Les métastases sont un processus impliquant la migration des cellules cancéreuses de leur site principal vers d'autres parties du corps. Des études récentes ont identifié S100A9, une protéine généralement libérée par les cellules immunitaires, comme un acteur clé de ce processus. Son rôle normal est de réguler l’inflammation. Cependant, un excès de S100A9 peut attirer les cellules cancéreuses comme un aimant, les faisant former des tumeurs agressives et facilitant leur propagation à d'autres organes, comme les poumons.
Une équipe dirigée par Nicole Steinmetz, professeur de nano-ingénierie à la Jacobs School of Engineering de l'UC San Diego, a développé un candidat vaccin capable de moduler les niveaux de S100A9 lorsqu'il se détraque.
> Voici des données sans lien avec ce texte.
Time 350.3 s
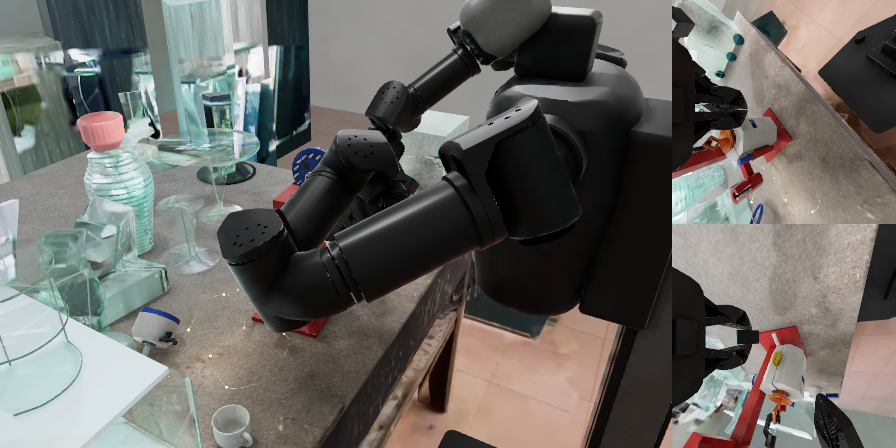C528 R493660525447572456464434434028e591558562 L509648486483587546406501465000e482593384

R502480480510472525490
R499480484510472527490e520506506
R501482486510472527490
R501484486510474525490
Lorsqu'il est injecté par voie sous-cutanée, le vaccin a stimulé le système immunitaire des souris pour qu'il produise des anticorps contre le S100A9, réduisant ainsi efficacement les niveaux de protéines et minimisant les métastases cancéreuses dans les poumons. Le vaccin a également augmenté l'expression de protéines immunostimulantes dotées de propriétés antitumorales, tout en diminuant les niveaux de protéines immunosuppressives.
"S100A9 est connu pour former ce qu'on appelle une niche prémétastatique dans les poumons, créant un environnement immunosuppresseur qui permet l'ensemencement et la croissance des tumeurs", a déclaré Young Hun (Eric) Chung, premier auteur de l'étude et titulaire d'un doctorat en bio-ingénierie à l'UC San Diego. ancien élève du laboratoire de Steinmetz. "En réduisant les niveaux de S100A9, nous pouvons contrecarrer efficacement la formation de cette niche prémétastatique, conduisant à une attraction réduite et à une élimination accrue des cellules cancéreuses vers les poumons."
"Il s'agit d'une nouvelle approche intelligente de la vaccination dans la mesure où nous ne ciblons pas les cellules tumorales, mais plutôt le microenvironnement tumoral afin d'empêcher la tumeur primaire de produire de nouvelles tumeurs", a déclaré Steinmetz, directeur fondateur de l'UC San Diego. Center for Nano-ImmunoEngineering et co-responsable du Centre de recherche, science et ingénierie des matériaux (MRSEC) de l'université. "Nous modifions essentiellement l'ensemble du système immunitaire pour qu'il soit plus anti-tumoral."
Le vaccin est constitué de nanoparticules fabriquées à partir d’un virus bactérien appelé Q bêta. Les nanoparticules ont été cultivées à partir de bactéries E. coli et isolées. Ensuite, un morceau de la protéine S100A9 a été attaché à la surface.
Comment cela fonctionne, c'est que les nanoparticules du virus Q bêta agissent comme un appât pour le système immunitaire. Ce virus est inoffensif pour les animaux et les humains, mais les cellules immunitaires le reconnaissent comme étranger et se lancent dans une attaque à la recherche d’un agent pathogène. Lorsque les cellules immunitaires voient que les nanoparticules virales présentent un morceau de la protéine S100A9, elles produisent des anticorps pour s'attaquer à cette protéine.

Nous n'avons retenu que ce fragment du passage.